In this course, Professor Max Saunders (King's College, London) explores Ford Madox Ford's 1915 novel, the Good Soldier. We begin by providing a brief introduction to Ford Madox Ford and his literary circle, before discussing his status as an 'impressionist' writer. In the second module, we think about Dowell as an 'unreliable narrator' – in what way is he unreliable? is his unreliability accidental, as he himself claims, or deliberate? – before turning in the third module to the presentation of sex and sexuality in the novel. In the fourth module we think about the imagery of the heart in the novel, focusing in particular on passion and repression, love and sex, and the relationship between love and identity, before turning in the fifth and final module to think about some of the thornier issues related to the chronology of the novel – most importantly: what actually happened on 4 August 1904?

About the Lecturer

Max Saunders is Director of the Arts and Humanities Research Institute, Professor of English and Co-Director of the Centre for Life-Writing Research at King’s College London, where he teaches modern literature.

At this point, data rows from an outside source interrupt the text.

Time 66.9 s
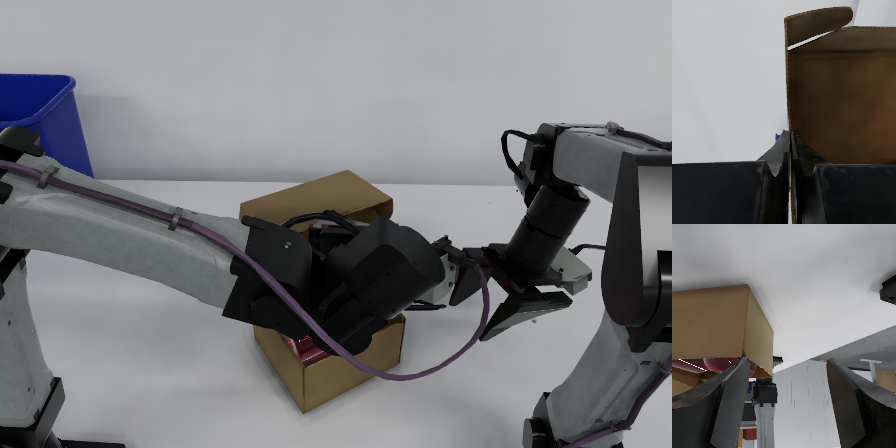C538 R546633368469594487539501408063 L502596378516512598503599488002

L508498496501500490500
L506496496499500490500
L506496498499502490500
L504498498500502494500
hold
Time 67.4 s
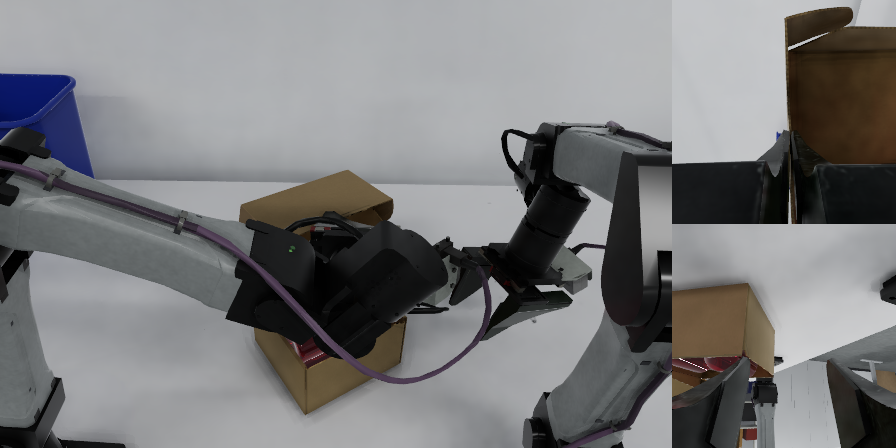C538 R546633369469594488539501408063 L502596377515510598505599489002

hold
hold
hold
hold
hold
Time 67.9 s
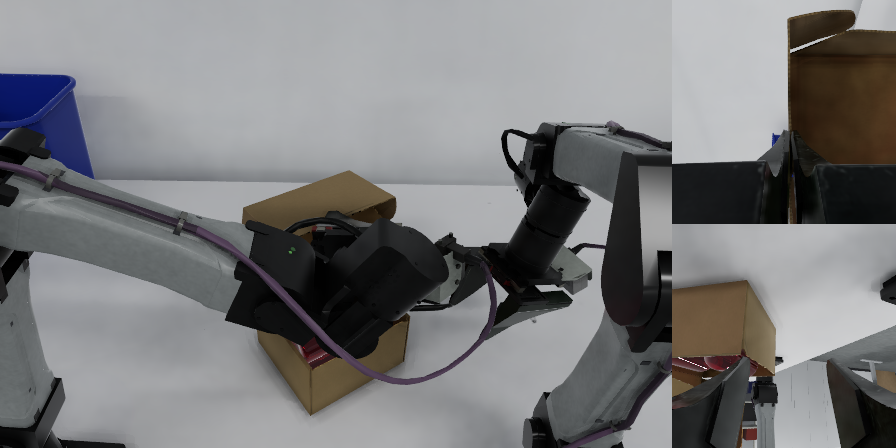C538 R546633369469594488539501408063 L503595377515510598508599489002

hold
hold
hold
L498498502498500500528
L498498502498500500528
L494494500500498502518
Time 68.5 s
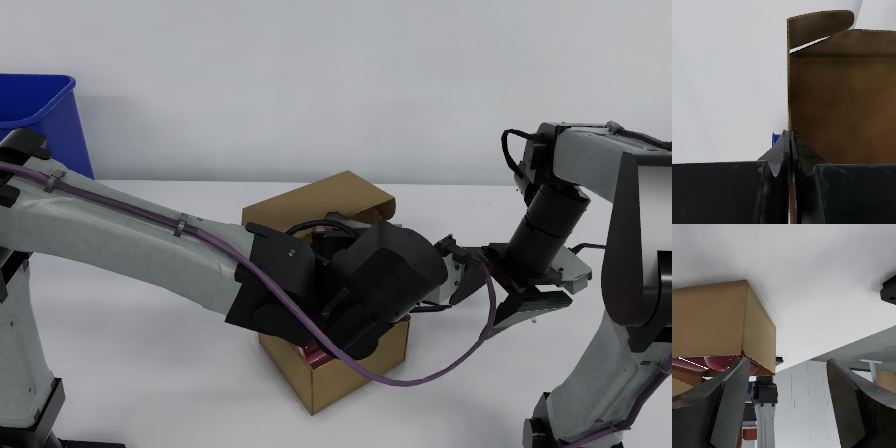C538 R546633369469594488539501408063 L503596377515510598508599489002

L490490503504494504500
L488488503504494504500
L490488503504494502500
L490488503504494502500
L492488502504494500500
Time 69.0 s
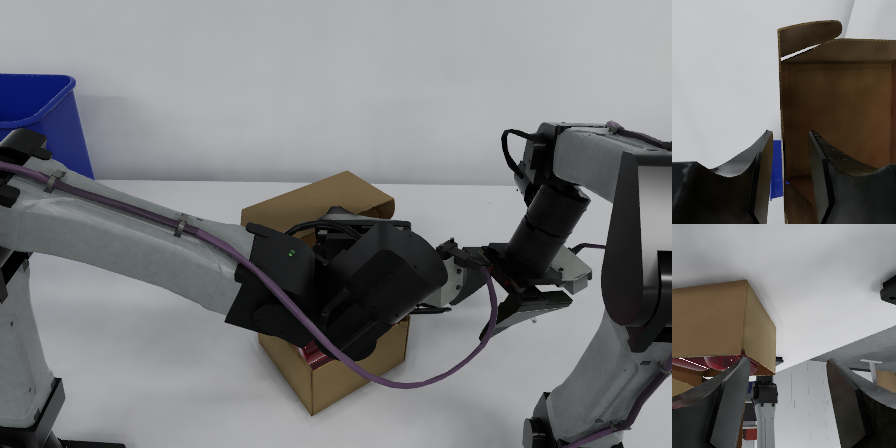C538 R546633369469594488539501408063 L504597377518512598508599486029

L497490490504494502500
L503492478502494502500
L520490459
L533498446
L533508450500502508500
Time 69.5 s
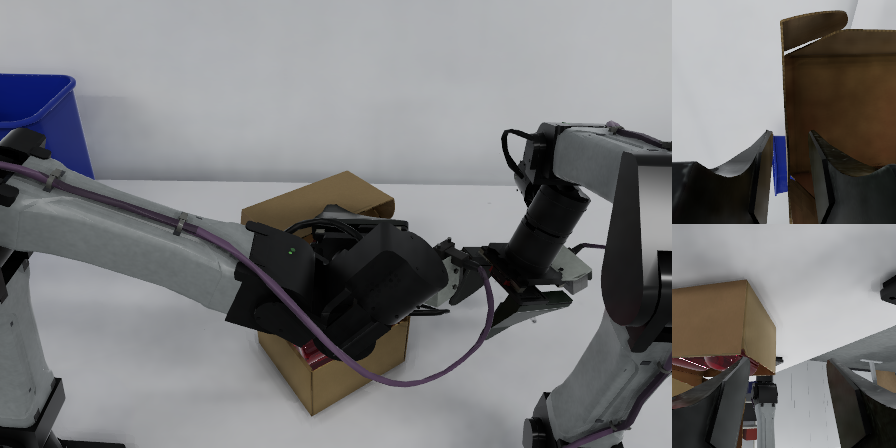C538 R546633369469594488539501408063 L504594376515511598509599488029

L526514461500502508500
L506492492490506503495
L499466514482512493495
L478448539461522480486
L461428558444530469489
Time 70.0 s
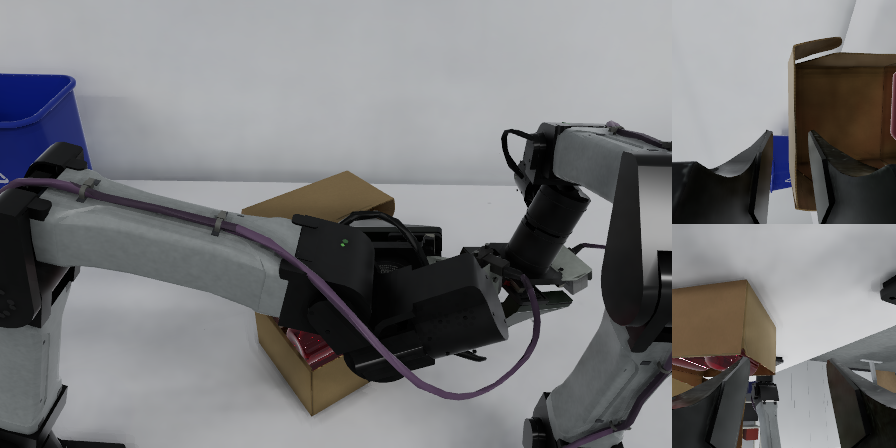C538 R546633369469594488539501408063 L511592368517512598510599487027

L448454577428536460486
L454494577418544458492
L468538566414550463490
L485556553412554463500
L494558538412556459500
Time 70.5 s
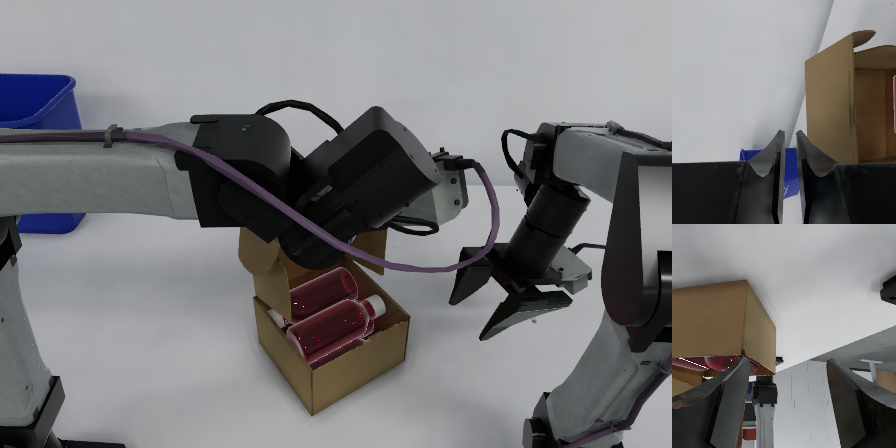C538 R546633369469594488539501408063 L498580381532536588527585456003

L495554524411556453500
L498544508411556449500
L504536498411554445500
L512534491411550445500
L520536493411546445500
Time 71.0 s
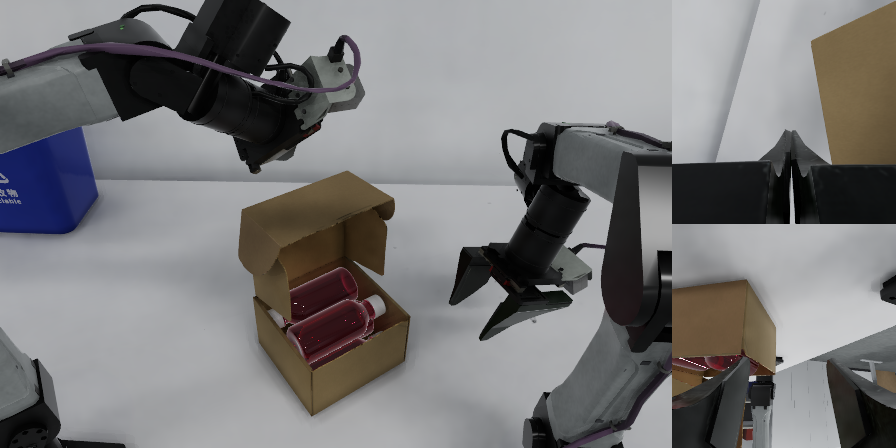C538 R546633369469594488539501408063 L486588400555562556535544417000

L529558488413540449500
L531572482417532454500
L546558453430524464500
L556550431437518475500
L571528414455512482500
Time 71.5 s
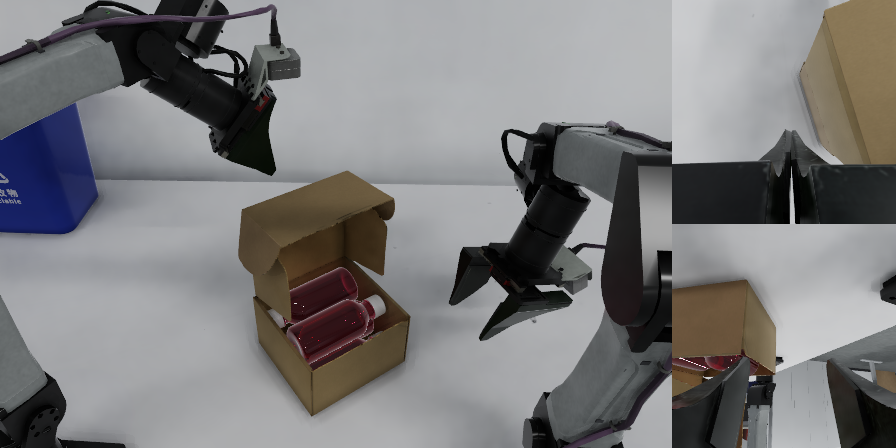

He studied at the universities of Cambridge and Harvard, and was a Fellow of Selwyn College, Cambridge. He is the author of Ford Madox Ford: A Dual Life, 2 vols. (Oxford University Press, 1996) and Self Impression: Life-Writing, Autobiografiction, and the Forms of Modern Literature (Oxford University Press 2010); the editor of five volumes of Ford’s writing, including an annotated critical edition of the first volume of Ford’s Parade’s End: Some Do Not . . . (Carcanet, 2010). He has published essays on Life-writing, on Impressionism, and on a number of modern writers. He was awarded a Leverhulme Major Research Fellowship from 2008-10 to research the To-Day and To-Morrow book series; and in 2013 an Advanced Grant from the ERC for the Ego-Media 5-year collaborative project on Digital Life Writing.